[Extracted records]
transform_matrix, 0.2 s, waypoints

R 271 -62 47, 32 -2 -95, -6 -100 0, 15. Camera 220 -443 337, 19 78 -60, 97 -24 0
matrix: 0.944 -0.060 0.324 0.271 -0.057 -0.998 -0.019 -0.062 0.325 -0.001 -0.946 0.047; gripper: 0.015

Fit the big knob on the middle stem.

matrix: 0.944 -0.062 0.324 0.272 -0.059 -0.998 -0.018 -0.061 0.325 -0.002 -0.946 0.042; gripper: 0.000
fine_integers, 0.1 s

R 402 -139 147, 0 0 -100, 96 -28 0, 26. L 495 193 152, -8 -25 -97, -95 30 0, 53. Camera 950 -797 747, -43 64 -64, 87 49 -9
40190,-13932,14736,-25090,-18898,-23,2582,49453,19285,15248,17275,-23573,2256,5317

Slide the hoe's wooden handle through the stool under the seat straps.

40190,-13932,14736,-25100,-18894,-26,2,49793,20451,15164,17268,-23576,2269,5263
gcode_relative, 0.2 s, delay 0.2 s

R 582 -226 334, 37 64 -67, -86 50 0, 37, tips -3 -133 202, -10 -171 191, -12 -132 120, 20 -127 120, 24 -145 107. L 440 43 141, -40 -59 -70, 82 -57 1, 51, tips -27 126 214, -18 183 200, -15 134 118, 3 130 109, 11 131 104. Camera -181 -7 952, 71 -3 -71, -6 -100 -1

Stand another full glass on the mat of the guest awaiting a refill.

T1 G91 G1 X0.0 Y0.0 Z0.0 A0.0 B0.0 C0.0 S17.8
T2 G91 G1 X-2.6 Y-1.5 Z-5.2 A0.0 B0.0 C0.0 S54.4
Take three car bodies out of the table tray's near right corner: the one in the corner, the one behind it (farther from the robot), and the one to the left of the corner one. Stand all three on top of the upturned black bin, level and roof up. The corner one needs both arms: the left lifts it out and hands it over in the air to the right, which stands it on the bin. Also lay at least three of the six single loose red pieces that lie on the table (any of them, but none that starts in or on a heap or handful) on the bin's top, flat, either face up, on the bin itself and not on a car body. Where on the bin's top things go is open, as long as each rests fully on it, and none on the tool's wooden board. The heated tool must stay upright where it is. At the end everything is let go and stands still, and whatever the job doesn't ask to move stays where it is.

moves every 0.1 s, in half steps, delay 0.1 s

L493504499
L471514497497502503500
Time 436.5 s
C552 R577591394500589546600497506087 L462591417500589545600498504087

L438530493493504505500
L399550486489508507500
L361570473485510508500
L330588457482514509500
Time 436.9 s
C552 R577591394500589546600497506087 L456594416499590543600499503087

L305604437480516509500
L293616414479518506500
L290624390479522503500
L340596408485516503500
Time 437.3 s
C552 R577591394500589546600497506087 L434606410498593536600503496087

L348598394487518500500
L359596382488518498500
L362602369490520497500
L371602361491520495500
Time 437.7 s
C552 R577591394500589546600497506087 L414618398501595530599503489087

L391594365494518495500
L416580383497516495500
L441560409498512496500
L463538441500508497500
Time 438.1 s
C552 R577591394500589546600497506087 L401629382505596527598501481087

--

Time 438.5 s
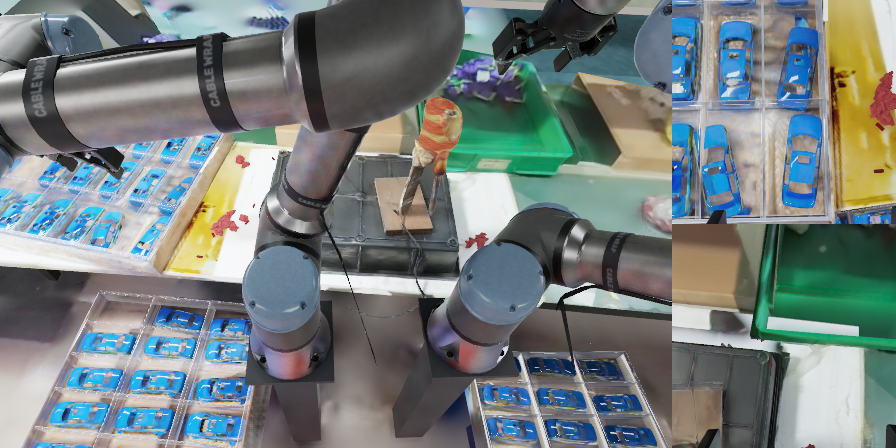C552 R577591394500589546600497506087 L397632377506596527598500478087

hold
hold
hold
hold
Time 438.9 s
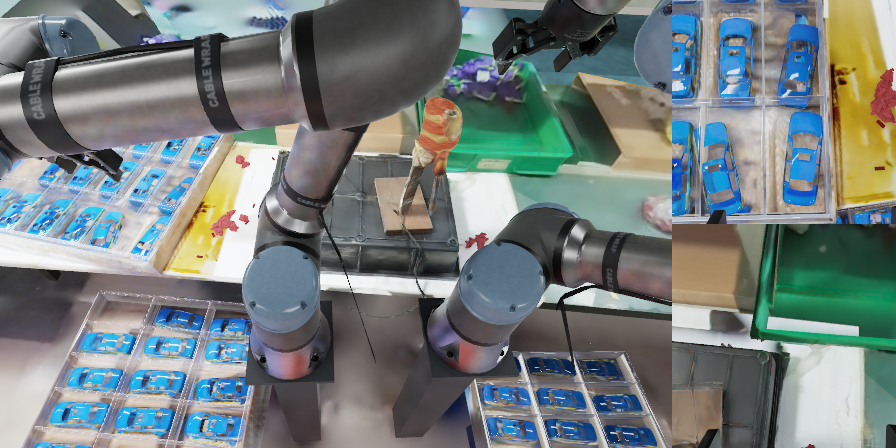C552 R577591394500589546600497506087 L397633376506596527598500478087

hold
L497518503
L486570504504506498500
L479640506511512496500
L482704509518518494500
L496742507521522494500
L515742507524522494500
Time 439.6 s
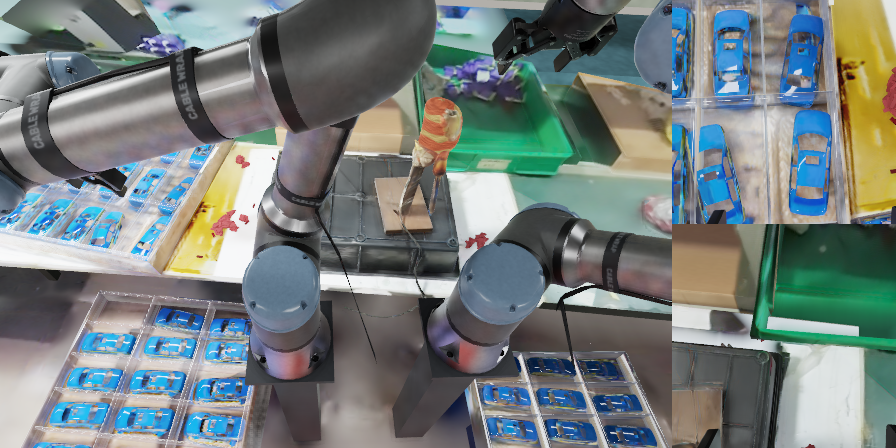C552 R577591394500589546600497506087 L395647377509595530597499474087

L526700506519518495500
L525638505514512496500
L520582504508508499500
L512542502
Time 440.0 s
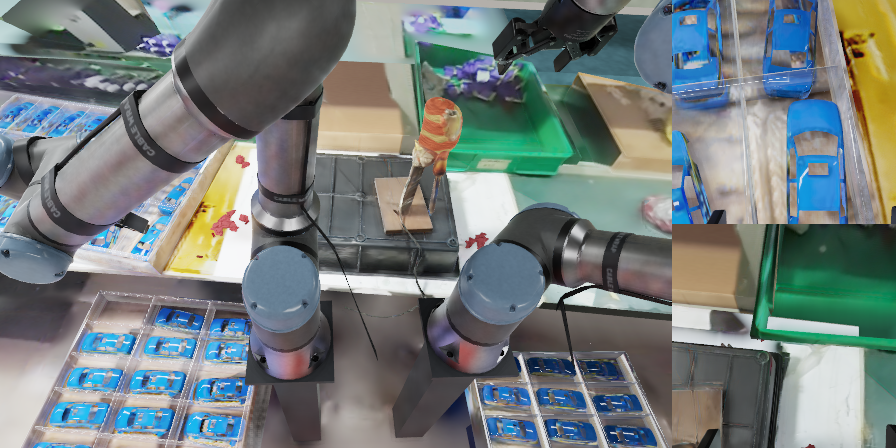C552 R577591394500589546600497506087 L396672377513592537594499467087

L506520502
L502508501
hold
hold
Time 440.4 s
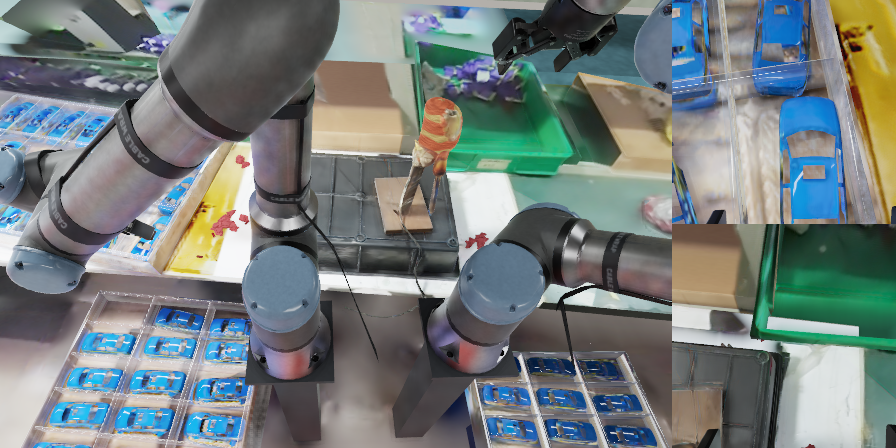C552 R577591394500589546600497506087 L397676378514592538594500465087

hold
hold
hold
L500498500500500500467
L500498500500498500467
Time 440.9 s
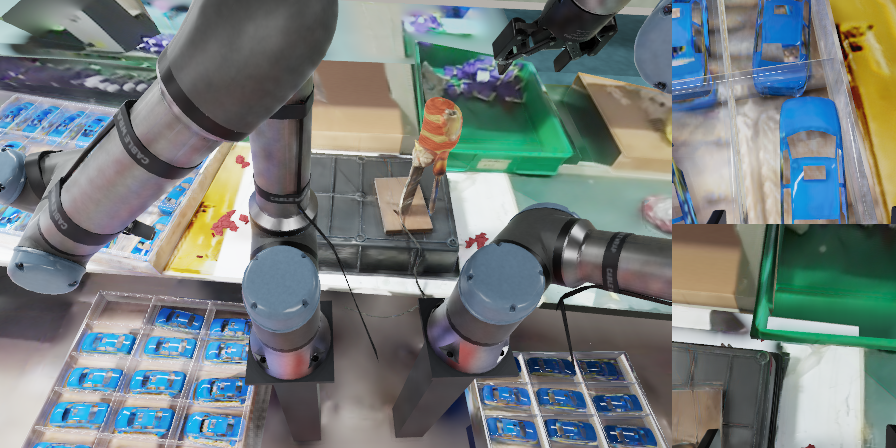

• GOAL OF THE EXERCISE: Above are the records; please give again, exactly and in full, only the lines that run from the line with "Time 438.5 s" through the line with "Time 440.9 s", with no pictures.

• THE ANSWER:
Time 438.5 s
C552 R577591394500589546600497506087 L397632377506596527598500478087

hold
hold
hold
hold
Time 438.9 s
C552 R577591394500589546600497506087 L397633376506596527598500478087

hold
L497518503
L486570504504506498500
L479640506511512496500
L482704509518518494500
L496742507521522494500
L515742507524522494500
Time 439.6 s
C552 R577591394500589546600497506087 L395647377509595530597499474087

L526700506519518495500
L525638505514512496500
L520582504508508499500
L512542502
Time 440.0 s
C552 R577591394500589546600497506087 L396672377513592537594499467087

L506520502
L502508501
hold
hold
Time 440.4 s
C552 R577591394500589546600497506087 L397676378514592538594500465087

hold
hold
hold
L500498500500500500467
L500498500500498500467
Time 440.9 s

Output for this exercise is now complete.